SUMMARY OF THE INVENTION

[0016] The present invention provides an electrical connector for a pane. The pane includes a substrate formed from glass. The present invention also provides the pane including the electrical connector and a vehicle including the pane. The present invention relates, in another aspect, to usage of a such connector in glass applications. The present invention also relates, in another aspect, to utilization of a such pane in automotive industry. An electrical connector and an electrically conductive element such as a layer or a wire provided on the substrate may form an electrical device or at least some part of the electrical device. The connector is operatively connected to and in electrical communication with the conductive element for transferring electrical energy to the electrical device.

[0017] The connector of the present invention is suitable for a pane comprising a substrate formed from glass and an electrically conductive element provided on at least a portion of the substrate and the connector is to be attached or connected to the conductive element to be in electrical communication, and the connector comprises at least two contact elements which are to be fixed to the conductive element on glass surface and enabling the current passing through from cables to conductive element, and a bridge element connecting the contact elements together and also blocking current passing from one contact element to other. Depending on the intended applications, the bridge element connects the contact elements together in a rigid manner or in a ductile way.

[0018] The connector of the present invention provides at least two electrical connections on the glass surface by simply one connector. Connection cables are fixed to the contact elements respectively, fixation can be achieved by crimping or welding or soldering or any other method thereof. The bridge element ties at least two contact elements together that the connector has the strength of a connector with large contact area but with at least two connections thanks to the non-conductive nature of the bridge element. That allows the pulling off force for one connection to double at least without increasing the contact area or changing the material of the contact element, i.e. , the force required for the connector to come off is doubled at least. That also allows the better utilization of the glass surfaces by enabling more connections in a predetermined area. However, as will be detailed later on, the connector of the present invention can also be used where one electrical connection is needed on the glass surface.

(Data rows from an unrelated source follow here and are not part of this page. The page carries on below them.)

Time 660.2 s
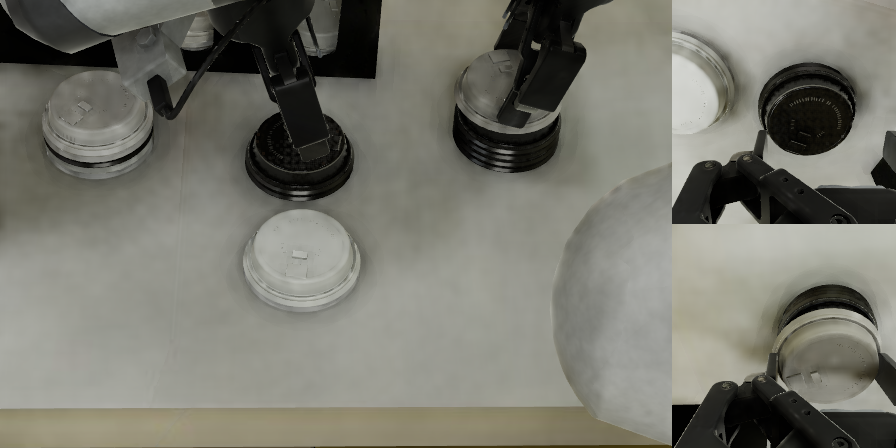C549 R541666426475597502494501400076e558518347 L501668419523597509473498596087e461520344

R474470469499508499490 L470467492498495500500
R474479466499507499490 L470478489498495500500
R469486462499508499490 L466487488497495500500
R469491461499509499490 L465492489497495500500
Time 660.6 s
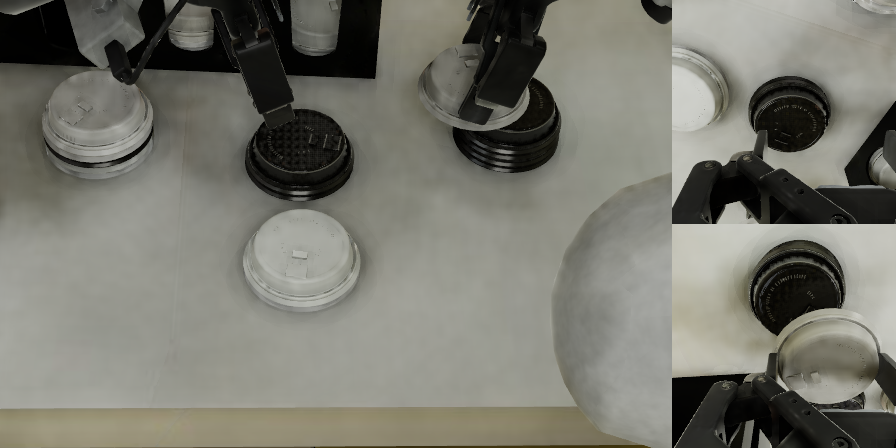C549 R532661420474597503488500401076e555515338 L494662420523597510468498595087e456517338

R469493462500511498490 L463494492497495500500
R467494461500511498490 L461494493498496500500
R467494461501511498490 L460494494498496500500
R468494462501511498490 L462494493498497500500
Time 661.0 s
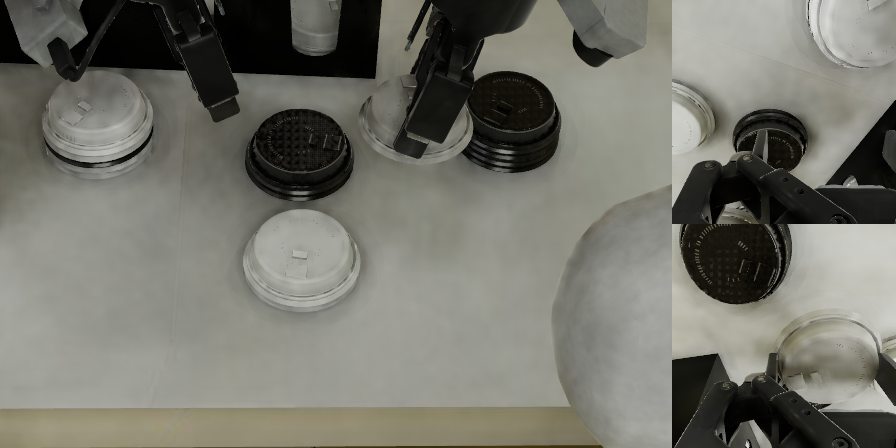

[0019] The present invention also relates to the structural and electrical properties of a connector, more specifically materials that made of the bridge element of the connector and even more specifically connectors utilized on glass surfaces. The present invention relates, in another aspect, to usage of such electrical connectors on glass panes. The present invention provides a connector which can withstand to high mechanical stress and large thermal fluctuations. The proposed connectors are superior in structural properties such as strength and small size and enabling more connections. As a result of electrical insulation between the contact elements, a considerable reduction of the overall size of the connector for at least two connections to the glass surface and also improvement of the overall mechanical strength of the connector in operation due to environmental effects. Furthermore, the present invention provides a connector more stable in wide range of conditions, more rigidity and more flexural strength to the joint assembly of the substrate with electrically conductive element and the connector. The connector of the present invention finds itself a wide range of applications like antennas requiring at least 2 contacts or glass break sensors used in vehicles or camera heating applications which require more than one contact to the glass substrate. In addition to all above, the present invention provides a connector with said properties in a cost efficient way.

[0020] The present invention further concerns providing a unique (tailor-made) solution for glass substrates in automotive industry such as vehicle comprising such an assembly comprising the pane, electrical device and the connector not to mechanically fail abruptly. BRIEF DESCRIPTION OF THE DRAWINGS

[0021] The invention will now be described further, byway of examples, with reference to the accompanying drawings, wherein like reference numerals refer to like elements in the various figures. These examples are provided by way of illustration and not of limitation. The drawings are a schematic representation and not true to scale. The drawings do not restrict the invention in any way. More advantages will be explained with examples.

[0022] Fig.1 illustrates the contact elements fixed to one conductive element, while Fig.2 illustrates the contact elements are fixed to two different conductive elements. Fig.3, Fig.4 and Fig.5 illustrates different embodiments for different fixation of cables. Fig.6, Fig.7 and Fig.8 illustrates a top view of different variations of connectors.

[0023] The elements illustrated in the figures are numbered as follows:

1 . Connector

2. Pane

3. Substrate

4. Conductive element

11 . Contact element

12. Bridge element

13. Leg portion

14. Crimp

DETAILED DESCRIPTION OF ILLUSTRATIVE EMBODIMENTS

[0024] The present invention will be described with respect to particular embodiments and with reference to certain drawings but the invention is not limited thereto but only by the claims.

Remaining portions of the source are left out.